We thank the reviewers once more for visiting this anonymous link. This page serves primarily to provide visualization and further results for the end-to-end benchmarks, as requested by the reviewers, that were not possible to fit in the review. We begin by explaining the live benchmark setup in great detail to avoid any confusion and then provide the results.

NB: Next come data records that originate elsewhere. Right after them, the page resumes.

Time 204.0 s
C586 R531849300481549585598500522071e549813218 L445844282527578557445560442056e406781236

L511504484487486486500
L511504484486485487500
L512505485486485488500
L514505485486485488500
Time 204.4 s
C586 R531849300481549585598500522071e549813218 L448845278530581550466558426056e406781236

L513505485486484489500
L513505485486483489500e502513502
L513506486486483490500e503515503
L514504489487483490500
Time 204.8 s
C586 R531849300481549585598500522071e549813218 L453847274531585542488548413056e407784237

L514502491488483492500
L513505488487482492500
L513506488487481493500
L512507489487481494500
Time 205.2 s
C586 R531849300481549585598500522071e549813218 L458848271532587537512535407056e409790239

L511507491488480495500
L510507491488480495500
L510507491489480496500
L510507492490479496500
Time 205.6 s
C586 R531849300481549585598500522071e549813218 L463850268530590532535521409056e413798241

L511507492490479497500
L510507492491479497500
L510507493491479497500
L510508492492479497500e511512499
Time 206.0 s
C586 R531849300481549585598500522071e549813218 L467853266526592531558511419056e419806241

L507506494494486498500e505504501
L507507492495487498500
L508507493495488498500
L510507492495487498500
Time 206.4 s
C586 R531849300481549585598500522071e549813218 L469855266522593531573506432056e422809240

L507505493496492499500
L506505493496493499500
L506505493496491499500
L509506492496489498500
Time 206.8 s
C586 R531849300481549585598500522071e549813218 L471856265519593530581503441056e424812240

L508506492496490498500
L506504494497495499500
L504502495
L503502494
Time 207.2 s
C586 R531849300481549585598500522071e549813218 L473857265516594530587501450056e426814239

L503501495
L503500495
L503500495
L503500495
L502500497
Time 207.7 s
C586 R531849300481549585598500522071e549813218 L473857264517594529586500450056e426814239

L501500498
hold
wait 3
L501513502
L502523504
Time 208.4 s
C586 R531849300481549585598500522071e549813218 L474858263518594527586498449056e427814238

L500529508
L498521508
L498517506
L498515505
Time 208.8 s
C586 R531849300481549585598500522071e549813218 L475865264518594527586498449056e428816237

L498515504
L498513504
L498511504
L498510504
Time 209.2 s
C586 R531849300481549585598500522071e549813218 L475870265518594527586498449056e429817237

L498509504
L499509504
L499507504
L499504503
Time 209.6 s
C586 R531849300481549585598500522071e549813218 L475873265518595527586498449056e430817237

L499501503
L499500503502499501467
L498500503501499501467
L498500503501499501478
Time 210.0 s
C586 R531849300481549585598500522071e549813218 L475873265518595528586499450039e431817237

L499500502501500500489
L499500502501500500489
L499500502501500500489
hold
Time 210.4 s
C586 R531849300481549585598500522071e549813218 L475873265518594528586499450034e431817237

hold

We use SGLang, a production-oriented service framework, and run every experiment in its live server mode, ensuring that HTTP parsing, dynamic queueing, and GPU kernel invocation are timed together. Evaluating in this mode exposes the queueing overhead and network latency absent from offline testing, thus revealing how GLA and MLA behave under real deployment constraints. The load generator sends 1280 prompts with a chosen concurrency limit, which controls the number of active requests at once. The server combines these active requests into small batches on the fly, so the limit affects load pressure rather than the fixed batch size. We used the pre-trained weights of the DeepSeek-Coder-V2 Base (236B parameters with 21B active parameters), quantized to FP8, and served with our kernels. For the benchmarks, we set the page size to 64. To simulate GLA, we restructure the MLA latent dimension to GLA with randomly initializing weights since we benchmark performance, not accuracy, in this phase. We also employ chunked-prefills (Agrawal et al., 2023), with a tile length of 8192 tokens, and run the prefill kernel one block at a time. Decode batches are formed independently, so prefill tokens never mix with decode tokens by default.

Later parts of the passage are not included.